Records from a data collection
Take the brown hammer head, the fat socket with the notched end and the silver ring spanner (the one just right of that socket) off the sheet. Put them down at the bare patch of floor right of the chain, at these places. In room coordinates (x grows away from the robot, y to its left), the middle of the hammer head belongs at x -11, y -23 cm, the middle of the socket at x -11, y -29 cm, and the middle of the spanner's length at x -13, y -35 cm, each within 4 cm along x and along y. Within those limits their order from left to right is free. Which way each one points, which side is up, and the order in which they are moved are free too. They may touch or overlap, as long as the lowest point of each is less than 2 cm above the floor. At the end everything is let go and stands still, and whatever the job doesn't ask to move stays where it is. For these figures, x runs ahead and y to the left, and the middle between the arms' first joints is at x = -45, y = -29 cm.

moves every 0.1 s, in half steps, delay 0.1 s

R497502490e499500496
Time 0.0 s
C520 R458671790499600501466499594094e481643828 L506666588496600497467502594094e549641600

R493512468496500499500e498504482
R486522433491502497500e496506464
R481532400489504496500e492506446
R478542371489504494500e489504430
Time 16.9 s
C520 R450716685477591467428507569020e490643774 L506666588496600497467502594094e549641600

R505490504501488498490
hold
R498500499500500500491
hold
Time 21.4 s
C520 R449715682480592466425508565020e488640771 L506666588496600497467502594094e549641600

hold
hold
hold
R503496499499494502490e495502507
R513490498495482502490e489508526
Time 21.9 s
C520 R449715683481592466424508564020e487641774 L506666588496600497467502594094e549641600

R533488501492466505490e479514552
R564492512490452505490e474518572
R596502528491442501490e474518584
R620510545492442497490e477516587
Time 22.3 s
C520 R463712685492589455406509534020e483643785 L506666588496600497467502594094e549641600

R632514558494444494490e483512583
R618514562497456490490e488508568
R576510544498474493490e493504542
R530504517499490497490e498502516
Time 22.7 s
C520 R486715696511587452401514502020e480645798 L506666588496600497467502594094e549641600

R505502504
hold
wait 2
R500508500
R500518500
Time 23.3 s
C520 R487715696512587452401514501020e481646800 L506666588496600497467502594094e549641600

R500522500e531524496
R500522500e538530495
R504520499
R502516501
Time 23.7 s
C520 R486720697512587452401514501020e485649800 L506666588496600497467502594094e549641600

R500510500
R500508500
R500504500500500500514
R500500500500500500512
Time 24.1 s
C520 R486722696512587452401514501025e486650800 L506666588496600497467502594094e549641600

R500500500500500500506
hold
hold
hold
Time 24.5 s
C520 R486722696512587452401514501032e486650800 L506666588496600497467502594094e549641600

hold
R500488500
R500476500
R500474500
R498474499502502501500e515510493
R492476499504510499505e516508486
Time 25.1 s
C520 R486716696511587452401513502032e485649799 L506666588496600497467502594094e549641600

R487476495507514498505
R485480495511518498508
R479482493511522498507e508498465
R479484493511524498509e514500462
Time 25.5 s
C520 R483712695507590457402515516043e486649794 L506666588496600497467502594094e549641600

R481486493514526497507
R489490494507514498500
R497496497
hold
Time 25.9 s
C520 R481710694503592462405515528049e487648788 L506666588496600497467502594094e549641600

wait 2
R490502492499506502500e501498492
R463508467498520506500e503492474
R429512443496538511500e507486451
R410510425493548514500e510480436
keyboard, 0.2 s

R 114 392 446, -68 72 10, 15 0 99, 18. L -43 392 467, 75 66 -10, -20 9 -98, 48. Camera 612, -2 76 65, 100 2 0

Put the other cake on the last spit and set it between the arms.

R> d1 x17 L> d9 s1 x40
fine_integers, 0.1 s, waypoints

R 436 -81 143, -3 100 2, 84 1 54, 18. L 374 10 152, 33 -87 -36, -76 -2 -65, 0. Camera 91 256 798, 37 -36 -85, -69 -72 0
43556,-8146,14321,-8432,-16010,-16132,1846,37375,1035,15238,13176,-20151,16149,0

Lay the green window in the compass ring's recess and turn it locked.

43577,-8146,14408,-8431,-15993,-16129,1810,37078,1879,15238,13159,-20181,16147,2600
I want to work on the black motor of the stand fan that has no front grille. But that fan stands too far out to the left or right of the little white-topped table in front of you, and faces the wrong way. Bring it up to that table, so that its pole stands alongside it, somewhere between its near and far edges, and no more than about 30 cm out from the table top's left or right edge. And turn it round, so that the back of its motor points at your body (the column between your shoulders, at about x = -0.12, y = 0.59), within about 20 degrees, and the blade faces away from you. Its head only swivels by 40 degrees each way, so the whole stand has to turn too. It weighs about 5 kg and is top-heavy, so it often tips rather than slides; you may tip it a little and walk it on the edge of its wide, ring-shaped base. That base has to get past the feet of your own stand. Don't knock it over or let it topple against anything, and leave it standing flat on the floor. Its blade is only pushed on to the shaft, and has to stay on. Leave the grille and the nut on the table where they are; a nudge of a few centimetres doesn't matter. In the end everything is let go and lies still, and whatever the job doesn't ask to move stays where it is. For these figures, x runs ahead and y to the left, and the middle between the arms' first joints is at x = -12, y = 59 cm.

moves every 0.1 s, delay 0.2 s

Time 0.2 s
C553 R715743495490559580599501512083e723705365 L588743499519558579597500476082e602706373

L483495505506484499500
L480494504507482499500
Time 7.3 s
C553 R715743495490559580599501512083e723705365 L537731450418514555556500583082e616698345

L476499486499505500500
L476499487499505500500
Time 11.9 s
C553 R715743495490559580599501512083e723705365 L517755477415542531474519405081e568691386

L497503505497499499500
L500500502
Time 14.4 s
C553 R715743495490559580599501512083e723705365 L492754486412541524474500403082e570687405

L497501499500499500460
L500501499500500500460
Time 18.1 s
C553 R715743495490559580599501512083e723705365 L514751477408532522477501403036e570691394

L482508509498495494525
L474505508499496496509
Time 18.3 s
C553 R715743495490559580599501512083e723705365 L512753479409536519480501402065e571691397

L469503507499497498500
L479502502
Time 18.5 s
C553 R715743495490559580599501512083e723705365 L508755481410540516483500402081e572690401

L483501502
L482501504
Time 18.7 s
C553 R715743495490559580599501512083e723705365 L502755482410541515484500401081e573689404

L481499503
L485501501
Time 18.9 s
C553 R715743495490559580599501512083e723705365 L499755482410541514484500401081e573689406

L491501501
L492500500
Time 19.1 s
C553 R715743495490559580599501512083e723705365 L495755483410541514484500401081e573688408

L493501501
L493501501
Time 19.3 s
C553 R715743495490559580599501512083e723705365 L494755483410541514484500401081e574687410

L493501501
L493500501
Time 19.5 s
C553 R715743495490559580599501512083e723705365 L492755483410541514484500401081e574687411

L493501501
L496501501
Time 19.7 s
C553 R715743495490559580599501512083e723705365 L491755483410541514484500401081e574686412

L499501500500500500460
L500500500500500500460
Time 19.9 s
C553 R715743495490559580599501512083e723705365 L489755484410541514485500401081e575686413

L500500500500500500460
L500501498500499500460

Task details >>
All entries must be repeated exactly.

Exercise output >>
Take the brown hammer head, the fat socket with the notched end and the silver ring spanner (the one just right of that socket) off the sheet. Put them down at the bare patch of floor right of the chain, at these places. In room coordinates (x grows away from the robot, y to its left), the middle of the hammer head belongs at x -11, y -23 cm, the middle of the socket at x -11, y -29 cm, and the middle of the spanner's length at x -13, y -35 cm, each within 4 cm along x and along y. Within those limits their order from left to right is free. Which way each one points, which side is up, and the order in which they are moved are free too. They may touch or overlap, as long as the lowest point of each is less than 2 cm above the floor. At the end everything is let go and stands still, and whatever the job doesn't ask to move stays where it is. For these figures, x runs ahead and y to the left, and the middle between the arms' first joints is at x = -45, y = -29 cm.

moves every 0.1 s, in half steps, delay 0.1 s

R497502490e499500496
Time 0.0 s
C520 R458671790499600501466499594094e481643828 L506666588496600497467502594094e549641600

R493512468496500499500e498504482
R486522433491502497500e496506464
R481532400489504496500e492506446
R478542371489504494500e489504430
Time 16.9 s
C520 R450716685477591467428507569020e490643774 L506666588496600497467502594094e549641600

R505490504501488498490
hold
R498500499500500500491
hold
Time 21.4 s
C520 R449715682480592466425508565020e488640771 L506666588496600497467502594094e549641600

hold
hold
hold
R503496499499494502490e495502507
R513490498495482502490e489508526
Time 21.9 s
C520 R449715683481592466424508564020e487641774 L506666588496600497467502594094e549641600

R533488501492466505490e479514552
R564492512490452505490e474518572
R596502528491442501490e474518584
R620510545492442497490e477516587
Time 22.3 s
C520 R463712685492589455406509534020e483643785 L506666588496600497467502594094e549641600

R632514558494444494490e483512583
R618514562497456490490e488508568
R576510544498474493490e493504542
R530504517499490497490e498502516
Time 22.7 s
C520 R486715696511587452401514502020e480645798 L506666588496600497467502594094e549641600

R505502504
hold
wait 2
R500508500
R500518500
Time 23.3 s
C520 R487715696512587452401514501020e481646800 L506666588496600497467502594094e549641600

R500522500e531524496
R500522500e538530495
R504520499
R502516501
Time 23.7 s
C520 R486720697512587452401514501020e485649800 L506666588496600497467502594094e549641600

R500510500
R500508500
R500504500500500500514
R500500500500500500512
Time 24.1 s
C520 R486722696512587452401514501025e486650800 L506666588496600497467502594094e549641600

R500500500500500500506
hold
hold
hold
Time 24.5 s
C520 R486722696512587452401514501032e486650800 L506666588496600497467502594094e549641600

hold
R500488500
R500476500
R500474500
R498474499502502501500e515510493
R492476499504510499505e516508486
Time 25.1 s
C520 R486716696511587452401513502032e485649799 L506666588496600497467502594094e549641600

R487476495507514498505
R485480495511518498508
R479482493511522498507e508498465
R479484493511524498509e514500462
Time 25.5 s
C520 R483712695507590457402515516043e486649794 L506666588496600497467502594094e549641600

R481486493514526497507
R489490494507514498500
R497496497
hold
Time 25.9 s
C520 R481710694503592462405515528049e487648788 L506666588496600497467502594094e549641600

wait 2
R490502492499506502500e501498492
R463508467498520506500e503492474
R429512443496538511500e507486451
R410510425493548514500e510480436
keyboard, 0.2 s

R 114 392 446, -68 72 10, 15 0 99, 18. L -43 392 467, 75 66 -10, -20 9 -98, 48. Camera 612, -2 76 65, 100 2 0

Put the other cake on the last spit and set it between the arms.

R> d1 x17 L> d9 s1 x40
fine_integers, 0.1 s, waypoints

R 436 -81 143, -3 100 2, 84 1 54, 18. L 374 10 152, 33 -87 -36, -76 -2 -65, 0. Camera 91 256 798, 37 -36 -85, -69 -72 0
43556,-8146,14321,-8432,-16010,-16132,1846,37375,1035,15238,13176,-20151,16149,0

Lay the green window in the compass ring's recess and turn it locked.

43577,-8146,14408,-8431,-15993,-16129,1810,37078,1879,15238,13159,-20181,16147,2600
I want to work on the black motor of the stand fan that has no front grille. But that fan stands too far out to the left or right of the little white-topped table in front of you, and faces the wrong way. Bring it up to that table, so that its pole stands alongside it, somewhere between its near and far edges, and no more than about 30 cm out from the table top's left or right edge. And turn it round, so that the back of its motor points at your body (the column between your shoulders, at about x = -0.12, y = 0.59), within about 20 degrees, and the blade faces away from you. Its head only swivels by 40 degrees each way, so the whole stand has to turn too. It weighs about 5 kg and is top-heavy, so it often tips rather than slides; you may tip it a little and walk it on the edge of its wide, ring-shaped base. That base has to get past the feet of your own stand. Don't knock it over or let it topple against anything, and leave it standing flat on the floor. Its blade is only pushed on to the shaft, and has to stay on. Leave the grille and the nut on the table where they are; a nudge of a few centimetres doesn't matter. In the end everything is let go and lies still, and whatever the job doesn't ask to move stays where it is. For these figures, x runs ahead and y to the left, and the middle between the arms' first joints is at x = -12, y = 59 cm.

moves every 0.1 s, delay 0.2 s

Time 0.2 s
C553 R715743495490559580599501512083e723705365 L588743499519558579597500476082e602706373

L483495505506484499500
L480494504507482499500
Time 7.3 s
C553 R715743495490559580599501512083e723705365 L537731450418514555556500583082e616698345

L476499486499505500500
L476499487499505500500
Time 11.9 s
C553 R715743495490559580599501512083e723705365 L517755477415542531474519405081e568691386

L497503505497499499500
L500500502
Time 14.4 s
C553 R715743495490559580599501512083e723705365 L492754486412541524474500403082e570687405

L497501499500499500460
L500501499500500500460
Time 18.1 s
C553 R715743495490559580599501512083e723705365 L514751477408532522477501403036e570691394

L482508509498495494525
L474505508499496496509
Time 18.3 s
C553 R715743495490559580599501512083e723705365 L512753479409536519480501402065e571691397

L469503507499497498500
L479502502
Time 18.5 s
C553 R715743495490559580599501512083e723705365 L508755481410540516483500402081e572690401

L483501502
L482501504
Time 18.7 s
C553 R715743495490559580599501512083e723705365 L502755482410541515484500401081e573689404

L481499503
L485501501
Time 18.9 s
C553 R715743495490559580599501512083e723705365 L499755482410541514484500401081e573689406

L491501501
L492500500
Time 19.1 s
C553 R715743495490559580599501512083e723705365 L495755483410541514484500401081e573688408

L493501501
L493501501
Time 19.3 s
C553 R715743495490559580599501512083e723705365 L494755483410541514484500401081e574687410

L493501501
L493500501
Time 19.5 s
C553 R715743495490559580599501512083e723705365 L492755483410541514484500401081e574687411

L493501501
L496501501
Time 19.7 s
C553 R715743495490559580599501512083e723705365 L491755483410541514484500401081e574686412

L499501500500500500460
L500500500500500500460
Time 19.9 s
C553 R715743495490559580599501512083e723705365 L489755484410541514485500401081e575686413

L500500500500500500460
L500501498500499500460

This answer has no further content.